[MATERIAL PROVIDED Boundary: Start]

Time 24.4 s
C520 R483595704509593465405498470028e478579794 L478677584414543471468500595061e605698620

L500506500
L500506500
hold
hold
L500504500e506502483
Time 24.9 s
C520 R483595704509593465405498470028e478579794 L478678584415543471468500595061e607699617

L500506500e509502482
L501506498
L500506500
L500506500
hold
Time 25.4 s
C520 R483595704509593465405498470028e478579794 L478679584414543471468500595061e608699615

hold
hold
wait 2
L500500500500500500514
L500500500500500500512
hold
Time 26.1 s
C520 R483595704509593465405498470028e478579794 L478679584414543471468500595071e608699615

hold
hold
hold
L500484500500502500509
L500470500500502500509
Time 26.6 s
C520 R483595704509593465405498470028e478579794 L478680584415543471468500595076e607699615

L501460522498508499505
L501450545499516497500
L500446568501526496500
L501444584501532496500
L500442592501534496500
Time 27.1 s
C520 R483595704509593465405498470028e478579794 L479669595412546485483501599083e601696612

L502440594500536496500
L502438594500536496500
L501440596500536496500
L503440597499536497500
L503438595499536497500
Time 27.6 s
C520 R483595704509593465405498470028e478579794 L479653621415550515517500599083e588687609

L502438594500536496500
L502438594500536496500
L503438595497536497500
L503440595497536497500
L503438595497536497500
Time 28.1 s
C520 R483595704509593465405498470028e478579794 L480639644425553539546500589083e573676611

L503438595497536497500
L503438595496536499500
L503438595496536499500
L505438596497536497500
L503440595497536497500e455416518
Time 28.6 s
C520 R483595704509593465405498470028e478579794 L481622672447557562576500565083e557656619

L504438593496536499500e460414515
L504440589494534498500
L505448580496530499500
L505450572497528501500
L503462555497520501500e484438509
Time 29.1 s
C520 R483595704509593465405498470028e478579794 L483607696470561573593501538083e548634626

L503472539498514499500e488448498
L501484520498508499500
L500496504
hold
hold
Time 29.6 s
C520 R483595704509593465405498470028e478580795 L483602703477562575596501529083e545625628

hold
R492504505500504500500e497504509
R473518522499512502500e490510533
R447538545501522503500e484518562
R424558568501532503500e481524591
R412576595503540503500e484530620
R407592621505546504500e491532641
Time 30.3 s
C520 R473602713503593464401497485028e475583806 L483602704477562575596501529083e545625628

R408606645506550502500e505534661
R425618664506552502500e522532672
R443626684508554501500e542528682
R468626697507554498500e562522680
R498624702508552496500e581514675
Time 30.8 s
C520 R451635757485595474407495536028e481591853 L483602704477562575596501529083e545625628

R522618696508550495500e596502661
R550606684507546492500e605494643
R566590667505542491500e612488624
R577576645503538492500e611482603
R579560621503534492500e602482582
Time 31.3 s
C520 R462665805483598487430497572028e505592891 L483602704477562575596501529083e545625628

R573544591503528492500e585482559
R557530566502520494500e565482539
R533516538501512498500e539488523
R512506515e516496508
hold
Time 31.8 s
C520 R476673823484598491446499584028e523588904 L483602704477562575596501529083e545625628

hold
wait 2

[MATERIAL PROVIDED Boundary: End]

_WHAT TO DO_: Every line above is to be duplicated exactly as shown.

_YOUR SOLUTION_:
Time 24.4 s
C520 R483595704509593465405498470028e478579794 L478677584414543471468500595061e605698620

L500506500
L500506500
hold
hold
L500504500e506502483
Time 24.9 s
C520 R483595704509593465405498470028e478579794 L478678584415543471468500595061e607699617

L500506500e509502482
L501506498
L500506500
L500506500
hold
Time 25.4 s
C520 R483595704509593465405498470028e478579794 L478679584414543471468500595061e608699615

hold
hold
wait 2
L500500500500500500514
L500500500500500500512
hold
Time 26.1 s
C520 R483595704509593465405498470028e478579794 L478679584414543471468500595071e608699615

hold
hold
hold
L500484500500502500509
L500470500500502500509
Time 26.6 s
C520 R483595704509593465405498470028e478579794 L478680584415543471468500595076e607699615

L501460522498508499505
L501450545499516497500
L500446568501526496500
L501444584501532496500
L500442592501534496500
Time 27.1 s
C520 R483595704509593465405498470028e478579794 L479669595412546485483501599083e601696612

L502440594500536496500
L502438594500536496500
L501440596500536496500
L503440597499536497500
L503438595499536497500
Time 27.6 s
C520 R483595704509593465405498470028e478579794 L479653621415550515517500599083e588687609

L502438594500536496500
L502438594500536496500
L503438595497536497500
L503440595497536497500
L503438595497536497500
Time 28.1 s
C520 R483595704509593465405498470028e478579794 L480639644425553539546500589083e573676611

L503438595497536497500
L503438595496536499500
L503438595496536499500
L505438596497536497500
L503440595497536497500e455416518
Time 28.6 s
C520 R483595704509593465405498470028e478579794 L481622672447557562576500565083e557656619

L504438593496536499500e460414515
L504440589494534498500
L505448580496530499500
L505450572497528501500
L503462555497520501500e484438509
Time 29.1 s
C520 R483595704509593465405498470028e478579794 L483607696470561573593501538083e548634626

L503472539498514499500e488448498
L501484520498508499500
L500496504
hold
hold
Time 29.6 s
C520 R483595704509593465405498470028e478580795 L483602703477562575596501529083e545625628

hold
R492504505500504500500e497504509
R473518522499512502500e490510533
R447538545501522503500e484518562
R424558568501532503500e481524591
R412576595503540503500e484530620
R407592621505546504500e491532641
Time 30.3 s
C520 R473602713503593464401497485028e475583806 L483602704477562575596501529083e545625628

R408606645506550502500e505534661
R425618664506552502500e522532672
R443626684508554501500e542528682
R468626697507554498500e562522680
R498624702508552496500e581514675
Time 30.8 s
C520 R451635757485595474407495536028e481591853 L483602704477562575596501529083e545625628

R522618696508550495500e596502661
R550606684507546492500e605494643
R566590667505542491500e612488624
R577576645503538492500e611482603
R579560621503534492500e602482582
Time 31.3 s
C520 R462665805483598487430497572028e505592891 L483602704477562575596501529083e545625628

R573544591503528492500e585482559
R557530566502520494500e565482539
R533516538501512498500e539488523
R512506515e516496508
hold
Time 31.8 s
C520 R476673823484598491446499584028e523588904 L483602704477562575596501529083e545625628

hold
wait 2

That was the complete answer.